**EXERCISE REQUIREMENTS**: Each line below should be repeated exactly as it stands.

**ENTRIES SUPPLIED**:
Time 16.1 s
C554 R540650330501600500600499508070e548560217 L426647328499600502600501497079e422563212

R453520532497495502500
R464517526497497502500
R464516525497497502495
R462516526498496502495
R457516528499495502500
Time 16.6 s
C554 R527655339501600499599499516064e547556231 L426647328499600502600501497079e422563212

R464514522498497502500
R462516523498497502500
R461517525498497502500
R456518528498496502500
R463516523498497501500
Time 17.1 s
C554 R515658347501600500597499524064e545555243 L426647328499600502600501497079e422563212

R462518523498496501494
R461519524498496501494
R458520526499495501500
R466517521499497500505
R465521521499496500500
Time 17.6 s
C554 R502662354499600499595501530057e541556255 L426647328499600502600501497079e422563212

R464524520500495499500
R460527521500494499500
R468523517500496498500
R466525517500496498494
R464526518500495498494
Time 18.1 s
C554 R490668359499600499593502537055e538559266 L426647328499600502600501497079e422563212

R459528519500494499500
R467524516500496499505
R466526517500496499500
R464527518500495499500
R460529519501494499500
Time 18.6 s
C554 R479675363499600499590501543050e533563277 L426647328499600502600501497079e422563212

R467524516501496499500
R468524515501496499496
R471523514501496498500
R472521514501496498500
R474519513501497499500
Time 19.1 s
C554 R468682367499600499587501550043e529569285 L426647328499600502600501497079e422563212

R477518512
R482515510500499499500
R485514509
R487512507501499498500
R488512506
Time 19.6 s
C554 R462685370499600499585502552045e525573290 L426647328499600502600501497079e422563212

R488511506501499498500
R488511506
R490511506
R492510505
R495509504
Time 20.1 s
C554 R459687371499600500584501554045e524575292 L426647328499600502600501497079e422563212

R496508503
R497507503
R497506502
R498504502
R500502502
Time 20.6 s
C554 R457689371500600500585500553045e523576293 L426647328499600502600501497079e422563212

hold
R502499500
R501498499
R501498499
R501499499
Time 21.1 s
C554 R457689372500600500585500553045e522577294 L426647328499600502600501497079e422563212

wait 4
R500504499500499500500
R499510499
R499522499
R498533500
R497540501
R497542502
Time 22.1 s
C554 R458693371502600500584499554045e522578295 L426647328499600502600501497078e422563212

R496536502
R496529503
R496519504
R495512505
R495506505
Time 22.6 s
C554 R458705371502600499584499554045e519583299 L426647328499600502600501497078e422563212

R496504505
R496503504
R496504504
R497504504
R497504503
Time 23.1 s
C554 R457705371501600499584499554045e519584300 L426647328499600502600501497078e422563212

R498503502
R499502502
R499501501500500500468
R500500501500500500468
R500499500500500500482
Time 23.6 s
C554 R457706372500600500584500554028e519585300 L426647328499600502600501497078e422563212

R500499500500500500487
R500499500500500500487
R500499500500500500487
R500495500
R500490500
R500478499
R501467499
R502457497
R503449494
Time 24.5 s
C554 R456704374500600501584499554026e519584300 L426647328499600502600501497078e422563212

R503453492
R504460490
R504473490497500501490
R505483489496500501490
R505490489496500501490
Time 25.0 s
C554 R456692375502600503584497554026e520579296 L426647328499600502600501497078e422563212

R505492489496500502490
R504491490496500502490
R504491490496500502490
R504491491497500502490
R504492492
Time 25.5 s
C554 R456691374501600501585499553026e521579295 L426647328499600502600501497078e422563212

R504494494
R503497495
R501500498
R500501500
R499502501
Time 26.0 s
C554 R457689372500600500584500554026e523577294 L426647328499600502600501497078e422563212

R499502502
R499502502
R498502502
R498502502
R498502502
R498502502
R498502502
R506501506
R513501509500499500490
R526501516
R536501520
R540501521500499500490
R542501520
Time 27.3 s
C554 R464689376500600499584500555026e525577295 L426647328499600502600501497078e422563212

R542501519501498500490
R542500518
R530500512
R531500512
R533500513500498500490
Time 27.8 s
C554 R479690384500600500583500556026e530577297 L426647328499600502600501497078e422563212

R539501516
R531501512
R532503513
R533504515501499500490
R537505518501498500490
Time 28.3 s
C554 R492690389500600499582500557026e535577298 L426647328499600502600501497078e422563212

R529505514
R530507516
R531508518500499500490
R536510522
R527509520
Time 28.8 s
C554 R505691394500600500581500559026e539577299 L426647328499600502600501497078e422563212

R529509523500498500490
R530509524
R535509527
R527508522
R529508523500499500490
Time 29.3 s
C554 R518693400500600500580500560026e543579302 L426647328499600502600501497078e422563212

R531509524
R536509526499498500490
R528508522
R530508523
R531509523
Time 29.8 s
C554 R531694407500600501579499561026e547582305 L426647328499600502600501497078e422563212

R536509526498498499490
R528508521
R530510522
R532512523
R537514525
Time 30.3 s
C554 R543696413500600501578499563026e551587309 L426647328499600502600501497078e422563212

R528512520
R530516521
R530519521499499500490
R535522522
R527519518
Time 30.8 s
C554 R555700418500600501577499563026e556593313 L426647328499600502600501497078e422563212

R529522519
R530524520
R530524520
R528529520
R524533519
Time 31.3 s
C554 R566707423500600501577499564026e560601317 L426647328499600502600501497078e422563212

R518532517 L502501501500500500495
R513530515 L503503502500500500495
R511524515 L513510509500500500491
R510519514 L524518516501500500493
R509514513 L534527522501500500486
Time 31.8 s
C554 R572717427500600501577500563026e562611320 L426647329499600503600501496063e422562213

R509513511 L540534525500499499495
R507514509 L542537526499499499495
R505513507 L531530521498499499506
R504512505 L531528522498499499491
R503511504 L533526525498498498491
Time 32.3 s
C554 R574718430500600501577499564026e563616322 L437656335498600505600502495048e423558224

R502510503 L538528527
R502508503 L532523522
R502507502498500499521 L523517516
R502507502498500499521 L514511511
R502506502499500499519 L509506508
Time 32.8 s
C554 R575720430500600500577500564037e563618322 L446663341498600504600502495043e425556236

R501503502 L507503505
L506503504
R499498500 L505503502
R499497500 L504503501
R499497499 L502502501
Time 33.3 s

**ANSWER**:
Time 16.1 s
C554 R540650330501600500600499508070e548560217 L426647328499600502600501497079e422563212

R453520532497495502500
R464517526497497502500
R464516525497497502495
R462516526498496502495
R457516528499495502500
Time 16.6 s
C554 R527655339501600499599499516064e547556231 L426647328499600502600501497079e422563212

R464514522498497502500
R462516523498497502500
R461517525498497502500
R456518528498496502500
R463516523498497501500
Time 17.1 s
C554 R515658347501600500597499524064e545555243 L426647328499600502600501497079e422563212

R462518523498496501494
R461519524498496501494
R458520526499495501500
R466517521499497500505
R465521521499496500500
Time 17.6 s
C554 R502662354499600499595501530057e541556255 L426647328499600502600501497079e422563212

R464524520500495499500
R460527521500494499500
R468523517500496498500
R466525517500496498494
R464526518500495498494
Time 18.1 s
C554 R490668359499600499593502537055e538559266 L426647328499600502600501497079e422563212

R459528519500494499500
R467524516500496499505
R466526517500496499500
R464527518500495499500
R460529519501494499500
Time 18.6 s
C554 R479675363499600499590501543050e533563277 L426647328499600502600501497079e422563212

R467524516501496499500
R468524515501496499496
R471523514501496498500
R472521514501496498500
R474519513501497499500
Time 19.1 s
C554 R468682367499600499587501550043e529569285 L426647328499600502600501497079e422563212

R477518512
R482515510500499499500
R485514509
R487512507501499498500
R488512506
Time 19.6 s
C554 R462685370499600499585502552045e525573290 L426647328499600502600501497079e422563212

R488511506501499498500
R488511506
R490511506
R492510505
R495509504
Time 20.1 s
C554 R459687371499600500584501554045e524575292 L426647328499600502600501497079e422563212

R496508503
R497507503
R497506502
R498504502
R500502502
Time 20.6 s
C554 R457689371500600500585500553045e523576293 L426647328499600502600501497079e422563212

hold
R502499500
R501498499
R501498499
R501499499
Time 21.1 s
C554 R457689372500600500585500553045e522577294 L426647328499600502600501497079e422563212

wait 4
R500504499500499500500
R499510499
R499522499
R498533500
R497540501
R497542502
Time 22.1 s
C554 R458693371502600500584499554045e522578295 L426647328499600502600501497078e422563212

R496536502
R496529503
R496519504
R495512505
R495506505
Time 22.6 s
C554 R458705371502600499584499554045e519583299 L426647328499600502600501497078e422563212

R496504505
R496503504
R496504504
R497504504
R497504503
Time 23.1 s
C554 R457705371501600499584499554045e519584300 L426647328499600502600501497078e422563212

R498503502
R499502502
R499501501500500500468
R500500501500500500468
R500499500500500500482
Time 23.6 s
C554 R457706372500600500584500554028e519585300 L426647328499600502600501497078e422563212

R500499500500500500487
R500499500500500500487
R500499500500500500487
R500495500
R500490500
R500478499
R501467499
R502457497
R503449494
Time 24.5 s
C554 R456704374500600501584499554026e519584300 L426647328499600502600501497078e422563212

R503453492
R504460490
R504473490497500501490
R505483489496500501490
R505490489496500501490
Time 25.0 s
C554 R456692375502600503584497554026e520579296 L426647328499600502600501497078e422563212

R505492489496500502490
R504491490496500502490
R504491490496500502490
R504491491497500502490
R504492492
Time 25.5 s
C554 R456691374501600501585499553026e521579295 L426647328499600502600501497078e422563212

R504494494
R503497495
R501500498
R500501500
R499502501
Time 26.0 s
C554 R457689372500600500584500554026e523577294 L426647328499600502600501497078e422563212

R499502502
R499502502
R498502502
R498502502
R498502502
R498502502
R498502502
R506501506
R513501509500499500490
R526501516
R536501520
R540501521500499500490
R542501520
Time 27.3 s
C554 R464689376500600499584500555026e525577295 L426647328499600502600501497078e422563212

R542501519501498500490
R542500518
R530500512
R531500512
R533500513500498500490
Time 27.8 s
C554 R479690384500600500583500556026e530577297 L426647328499600502600501497078e422563212

R539501516
R531501512
R532503513
R533504515501499500490
R537505518501498500490
Time 28.3 s
C554 R492690389500600499582500557026e535577298 L426647328499600502600501497078e422563212

R529505514
R530507516
R531508518500499500490
R536510522
R527509520
Time 28.8 s
C554 R505691394500600500581500559026e539577299 L426647328499600502600501497078e422563212

R529509523500498500490
R530509524
R535509527
R527508522
R529508523500499500490
Time 29.3 s
C554 R518693400500600500580500560026e543579302 L426647328499600502600501497078e422563212

R531509524
R536509526499498500490
R528508522
R530508523
R531509523
Time 29.8 s
C554 R531694407500600501579499561026e547582305 L426647328499600502600501497078e422563212

R536509526498498499490
R528508521
R530510522
R532512523
R537514525
Time 30.3 s
C554 R543696413500600501578499563026e551587309 L426647328499600502600501497078e422563212

R528512520
R530516521
R530519521499499500490
R535522522
R527519518
Time 30.8 s
C554 R555700418500600501577499563026e556593313 L426647328499600502600501497078e422563212

R529522519
R530524520
R530524520
R528529520
R524533519
Time 31.3 s
C554 R566707423500600501577499564026e560601317 L426647328499600502600501497078e422563212

R518532517 L502501501500500500495
R513530515 L503503502500500500495
R511524515 L513510509500500500491
R510519514 L524518516501500500493
R509514513 L534527522501500500486
Time 31.8 s
C554 R572717427500600501577500563026e562611320 L426647329499600503600501496063e422562213

R509513511 L540534525500499499495
R507514509 L542537526499499499495
R505513507 L531530521498499499506
R504512505 L531528522498499499491
R503511504 L533526525498498498491
Time 32.3 s
C554 R574718430500600501577499564026e563616322 L437656335498600505600502495048e423558224

R502510503 L538528527
R502508503 L532523522
R502507502498500499521 L523517516
R502507502498500499521 L514511511
R502506502499500499519 L509506508
Time 32.8 s
C554 R575720430500600500577500564037e563618322 L446663341498600504600502495043e425556236

R501503502 L507503505
L506503504
R499498500 L505503502
R499497500 L504503501
R499497499 L502502501
Time 33.3 s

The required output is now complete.